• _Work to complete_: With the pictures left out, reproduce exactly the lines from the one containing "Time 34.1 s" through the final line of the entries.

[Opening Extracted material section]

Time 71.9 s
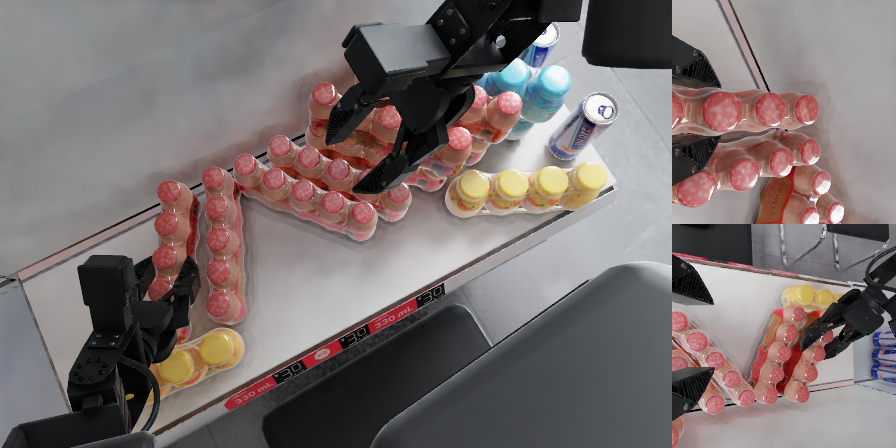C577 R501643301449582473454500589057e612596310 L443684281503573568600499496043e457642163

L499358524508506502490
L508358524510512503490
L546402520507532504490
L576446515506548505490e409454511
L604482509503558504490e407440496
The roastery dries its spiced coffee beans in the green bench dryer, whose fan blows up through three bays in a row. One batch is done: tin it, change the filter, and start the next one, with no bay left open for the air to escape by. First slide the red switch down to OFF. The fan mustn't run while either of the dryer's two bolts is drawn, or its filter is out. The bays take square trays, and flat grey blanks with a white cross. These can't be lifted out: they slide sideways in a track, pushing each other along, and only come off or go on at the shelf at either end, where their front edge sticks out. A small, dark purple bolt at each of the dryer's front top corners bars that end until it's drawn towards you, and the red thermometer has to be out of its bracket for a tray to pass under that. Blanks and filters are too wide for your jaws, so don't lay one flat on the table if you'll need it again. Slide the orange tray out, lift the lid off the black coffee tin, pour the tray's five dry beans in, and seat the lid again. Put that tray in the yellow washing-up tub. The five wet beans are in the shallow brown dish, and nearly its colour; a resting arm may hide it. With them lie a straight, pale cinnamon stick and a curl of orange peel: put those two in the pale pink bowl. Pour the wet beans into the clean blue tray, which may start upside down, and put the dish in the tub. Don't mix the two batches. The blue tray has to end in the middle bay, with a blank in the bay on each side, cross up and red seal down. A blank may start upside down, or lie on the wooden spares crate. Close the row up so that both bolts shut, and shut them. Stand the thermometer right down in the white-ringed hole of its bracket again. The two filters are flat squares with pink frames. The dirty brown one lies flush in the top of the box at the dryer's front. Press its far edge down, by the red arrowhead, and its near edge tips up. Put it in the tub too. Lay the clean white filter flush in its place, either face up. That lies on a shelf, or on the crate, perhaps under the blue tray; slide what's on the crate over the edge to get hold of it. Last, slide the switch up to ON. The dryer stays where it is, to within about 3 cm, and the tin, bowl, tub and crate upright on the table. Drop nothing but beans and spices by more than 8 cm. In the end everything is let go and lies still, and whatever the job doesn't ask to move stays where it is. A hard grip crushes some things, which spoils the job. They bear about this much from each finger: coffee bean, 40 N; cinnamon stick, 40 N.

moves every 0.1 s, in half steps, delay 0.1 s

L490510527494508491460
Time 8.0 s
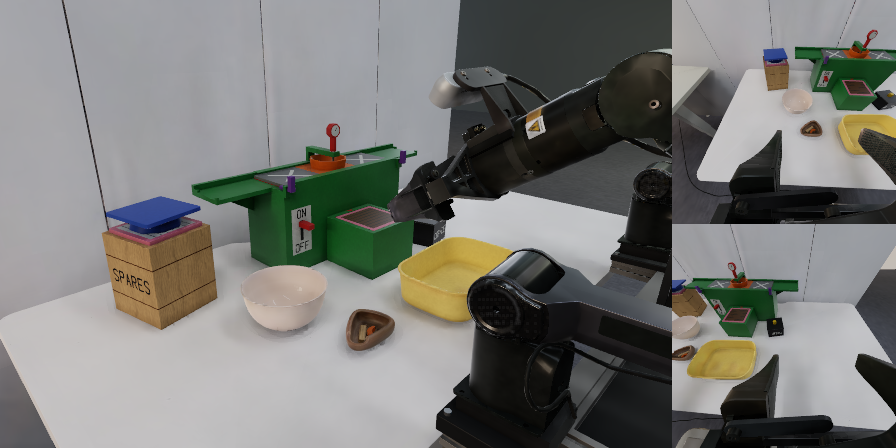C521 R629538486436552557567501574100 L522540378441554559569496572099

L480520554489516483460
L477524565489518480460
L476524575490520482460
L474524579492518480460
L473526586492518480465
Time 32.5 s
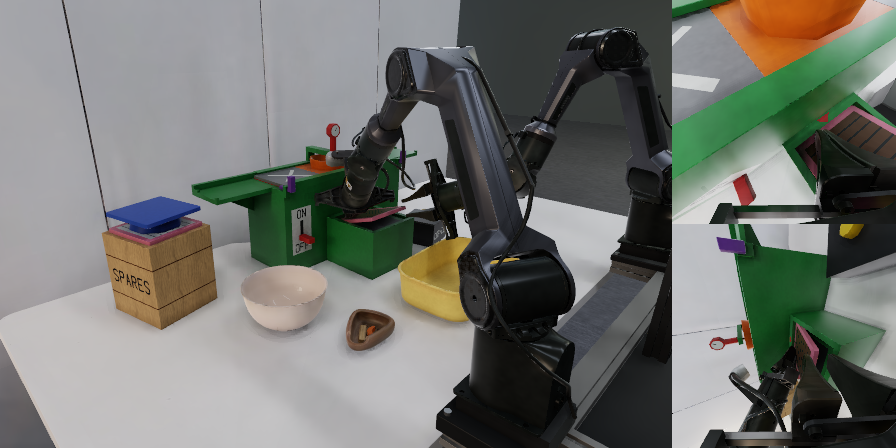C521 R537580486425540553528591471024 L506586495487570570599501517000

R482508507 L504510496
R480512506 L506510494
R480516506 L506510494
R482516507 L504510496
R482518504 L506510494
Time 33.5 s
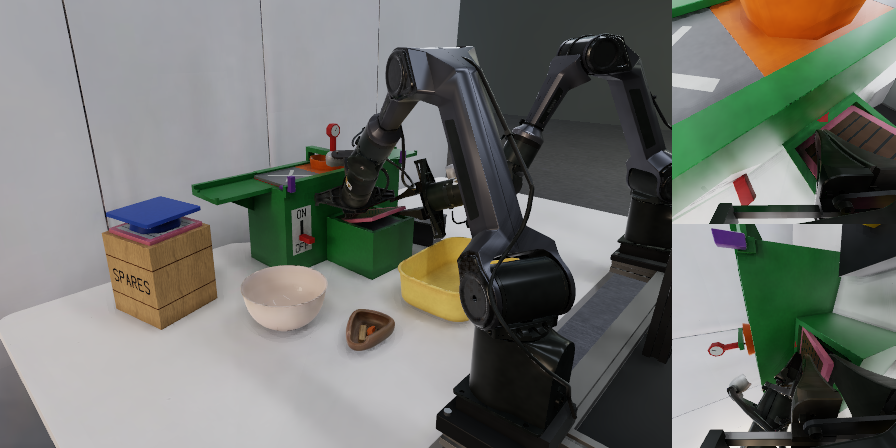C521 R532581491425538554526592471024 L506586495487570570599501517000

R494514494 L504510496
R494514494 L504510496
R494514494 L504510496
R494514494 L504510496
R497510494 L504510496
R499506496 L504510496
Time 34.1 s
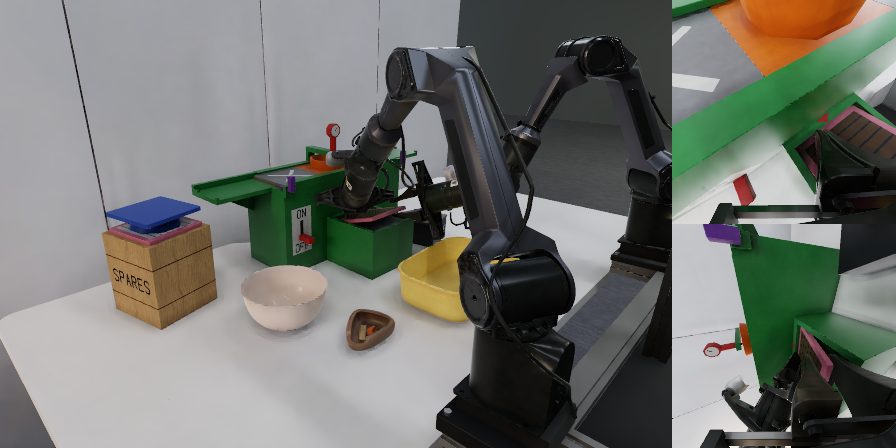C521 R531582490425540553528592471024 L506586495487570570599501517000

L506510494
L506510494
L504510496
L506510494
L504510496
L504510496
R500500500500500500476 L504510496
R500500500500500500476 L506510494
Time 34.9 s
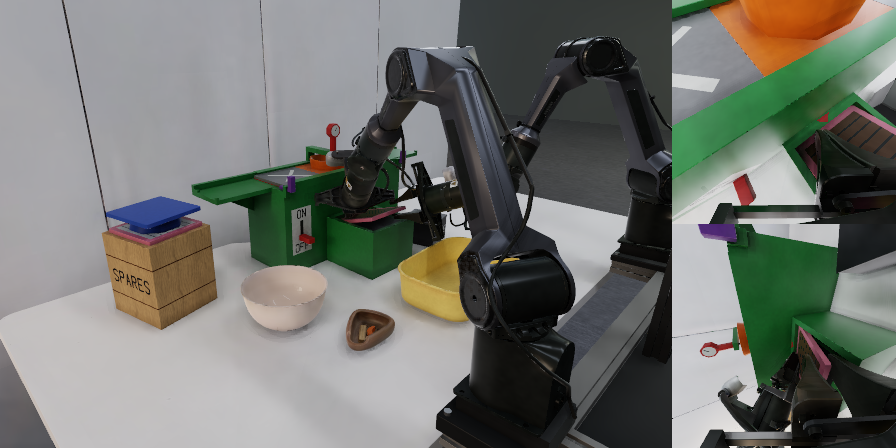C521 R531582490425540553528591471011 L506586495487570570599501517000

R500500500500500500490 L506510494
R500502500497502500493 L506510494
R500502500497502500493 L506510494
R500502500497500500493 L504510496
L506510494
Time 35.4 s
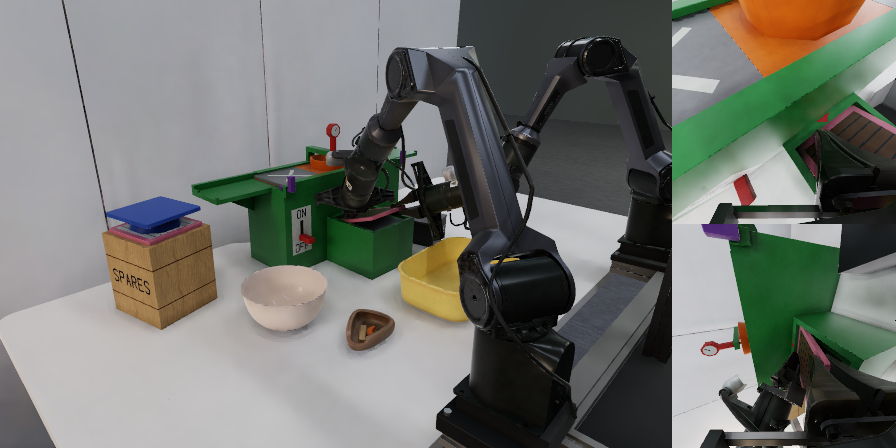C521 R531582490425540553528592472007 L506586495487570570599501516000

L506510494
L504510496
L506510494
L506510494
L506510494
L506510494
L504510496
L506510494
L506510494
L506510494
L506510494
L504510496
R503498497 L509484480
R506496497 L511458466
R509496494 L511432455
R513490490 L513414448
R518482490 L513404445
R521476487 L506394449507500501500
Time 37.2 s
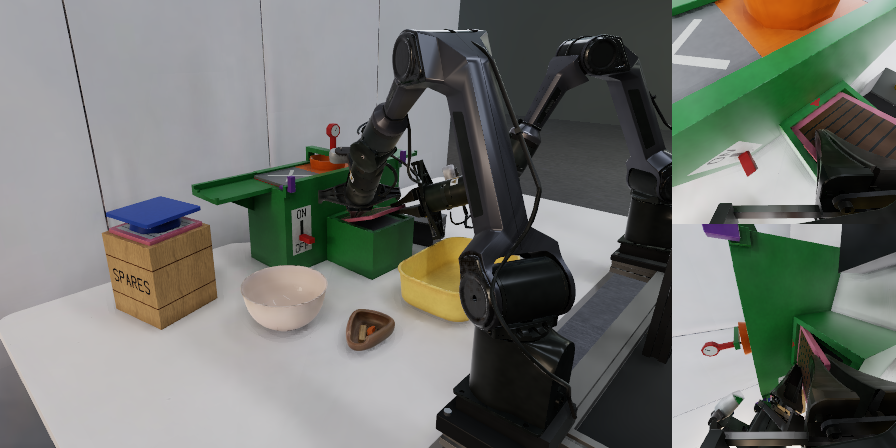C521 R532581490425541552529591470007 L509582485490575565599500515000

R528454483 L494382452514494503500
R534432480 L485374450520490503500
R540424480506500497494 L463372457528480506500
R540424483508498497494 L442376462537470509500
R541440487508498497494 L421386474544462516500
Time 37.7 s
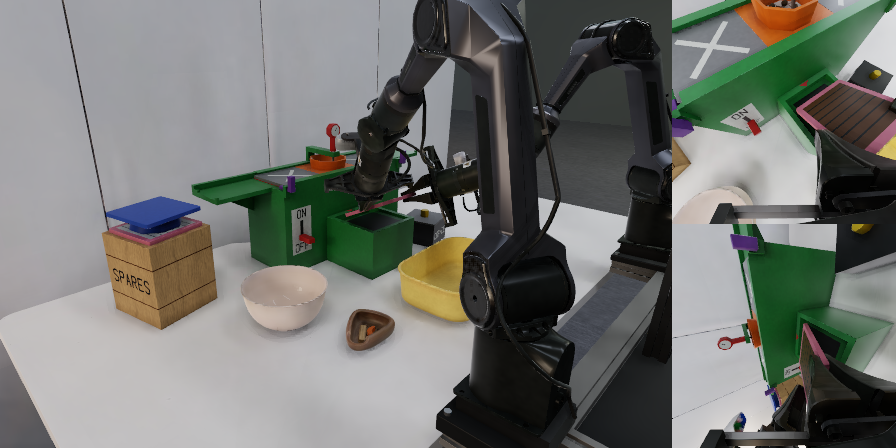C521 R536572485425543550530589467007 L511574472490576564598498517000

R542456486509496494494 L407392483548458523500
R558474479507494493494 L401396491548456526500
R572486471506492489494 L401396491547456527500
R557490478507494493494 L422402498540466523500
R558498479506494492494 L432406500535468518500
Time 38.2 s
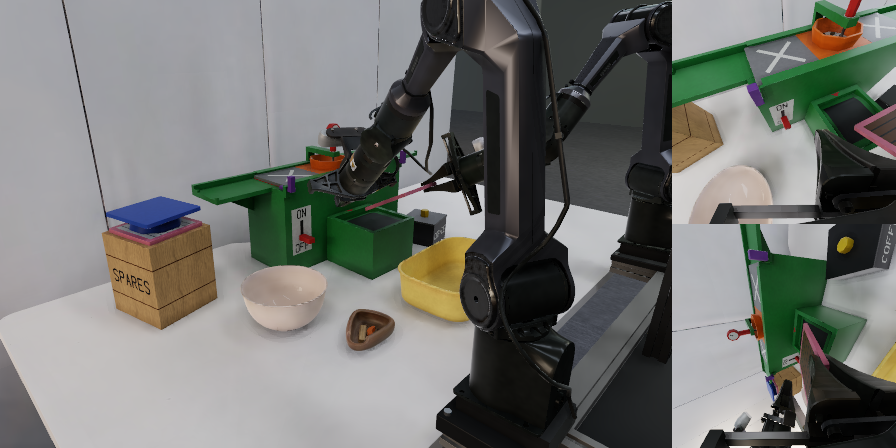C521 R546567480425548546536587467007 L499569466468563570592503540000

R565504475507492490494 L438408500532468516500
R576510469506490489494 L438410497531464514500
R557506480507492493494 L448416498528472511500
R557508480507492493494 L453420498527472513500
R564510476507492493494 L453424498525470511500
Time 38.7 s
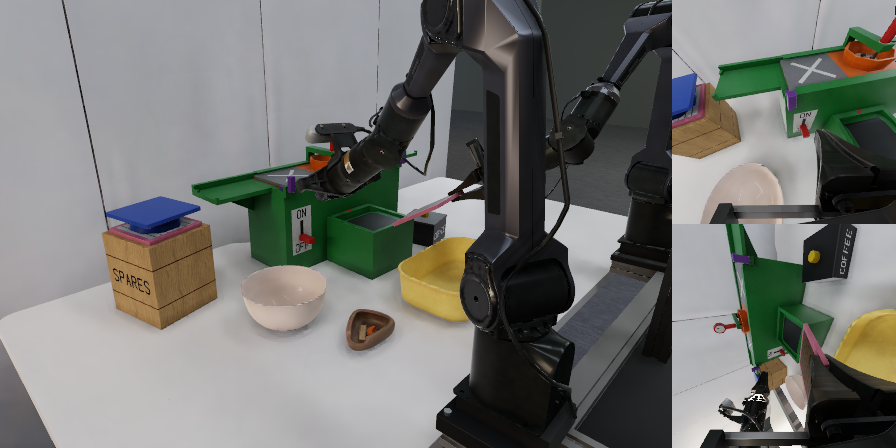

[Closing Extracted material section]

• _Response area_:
Time 34.1 s
C521 R531582490425540553528592471024 L506586495487570570599501517000

L506510494
L506510494
L504510496
L506510494
L504510496
L504510496
R500500500500500500476 L504510496
R500500500500500500476 L506510494
Time 34.9 s
C521 R531582490425540553528591471011 L506586495487570570599501517000

R500500500500500500490 L506510494
R500502500497502500493 L506510494
R500502500497502500493 L506510494
R500502500497500500493 L504510496
L506510494
Time 35.4 s
C521 R531582490425540553528592472007 L506586495487570570599501516000

L506510494
L504510496
L506510494
L506510494
L506510494
L506510494
L504510496
L506510494
L506510494
L506510494
L506510494
L504510496
R503498497 L509484480
R506496497 L511458466
R509496494 L511432455
R513490490 L513414448
R518482490 L513404445
R521476487 L506394449507500501500
Time 37.2 s
C521 R532581490425541552529591470007 L509582485490575565599500515000

R528454483 L494382452514494503500
R534432480 L485374450520490503500
R540424480506500497494 L463372457528480506500
R540424483508498497494 L442376462537470509500
R541440487508498497494 L421386474544462516500
Time 37.7 s
C521 R536572485425543550530589467007 L511574472490576564598498517000

R542456486509496494494 L407392483548458523500
R558474479507494493494 L401396491548456526500
R572486471506492489494 L401396491547456527500
R557490478507494493494 L422402498540466523500
R558498479506494492494 L432406500535468518500
Time 38.2 s
C521 R546567480425548546536587467007 L499569466468563570592503540000

R565504475507492490494 L438408500532468516500
R576510469506490489494 L438410497531464514500
R557506480507492493494 L448416498528472511500
R557508480507492493494 L453420498527472513500
R564510476507492493494 L453424498525470511500
Time 38.7 s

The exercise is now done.